Yeah, understood. One follow-up for Anthony. Anthony, what is the assumption for revenue contribution for fiscal 2025 from ShareFile? And can you remind us what that business is growing at?

speaker
Anthony
Chief Financial Officer

Yeah, we're expecting it to be around $250 million for the year pendulum. And I would say it's going to be you know, we're going to say it's consistent with the rest of our business, sort of low single digits.

speaker
Bora
Analyst, J.P. Morgan

Just to follow up, you said $250 million in addition. I'm just looking at the guidance. I think the guidance versus last or the last fiscal year came up, you'd be adding something like $211, $214. So I'm trying to understand if you're adding $250 million from this acquisition is the organic business looks weak, a little bit weak. So I'm trying to understand the raptable piece. ARR, $250 million, I understand. But to revenue, the raptable piece, is that lower?

speaker
Anthony
Chief Financial Officer

Yeah, well, one thing to keep in mind is there's one month contribution from ShareFile in 24. So there's maybe a $230, $229 million incremental contribution. And yeah, the base business on a pure revenue perspective, As we deal with, and we've talked about this before, the timing of contract renewals for things like Data Direct and even OpenEdge, to the extent we have multi-year term license renewals that either come in or don't in a particular year, the revenue can get lumpy one way or another, which is why we continue to focus on ARR, which I would say we're expecting growth in ARR. And if you look at 24, even without share file, ARR grew by probably around 2%, which was probably a little ahead of where we thought it would be.

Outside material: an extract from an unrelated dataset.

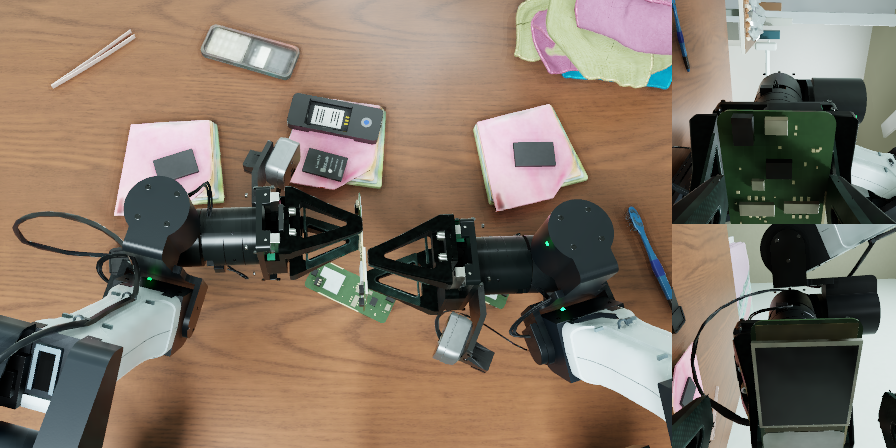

I think next year with share file, we're expecting continued ARR growth. So yeah, you can, if you sort of unwrap, let's say 228, 229 million for the incremental share file revenue in 25, you do have an FX impact of maybe five, $6 million on the year. And then there's going to be a little variability from timing of contract renewals for things like data direct.

speaker
Bora
Analyst, J.P. Morgan

Understood, Victor. Thank you.

speaker
Operator
Conference Operator

Yep. Thank you. I'm showing no further questions in the queue at this time. I would now like to turn the call back over to Mr. Yogesh Gupta for any closing remarks.

speaker
Yogesh Gupta
CEO

Thank you, Cherie. To close, we're delighted with our performance in FY24, and we're looking forward to an exciting FY25. Thanks again for joining us, everyone. Have a good night.

speaker
Operator
Conference Operator

Thank you all for participating. This concludes today's program. You may now disconnect.